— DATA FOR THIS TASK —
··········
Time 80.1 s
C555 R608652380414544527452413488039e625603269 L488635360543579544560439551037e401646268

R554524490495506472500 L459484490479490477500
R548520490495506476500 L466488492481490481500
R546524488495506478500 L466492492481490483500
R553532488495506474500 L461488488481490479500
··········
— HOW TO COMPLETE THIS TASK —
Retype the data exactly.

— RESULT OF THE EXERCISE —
Time 80.1 s
C555 R608652380414544527452413488039e625603269 L488635360543579544560439551037e401646268

R554524490495506472500 L459484490479490477500
R548520490495506476500 L466488492481490481500
R546524488495506478500 L466492492481490483500
R553532488495506474500 L461488488481490479500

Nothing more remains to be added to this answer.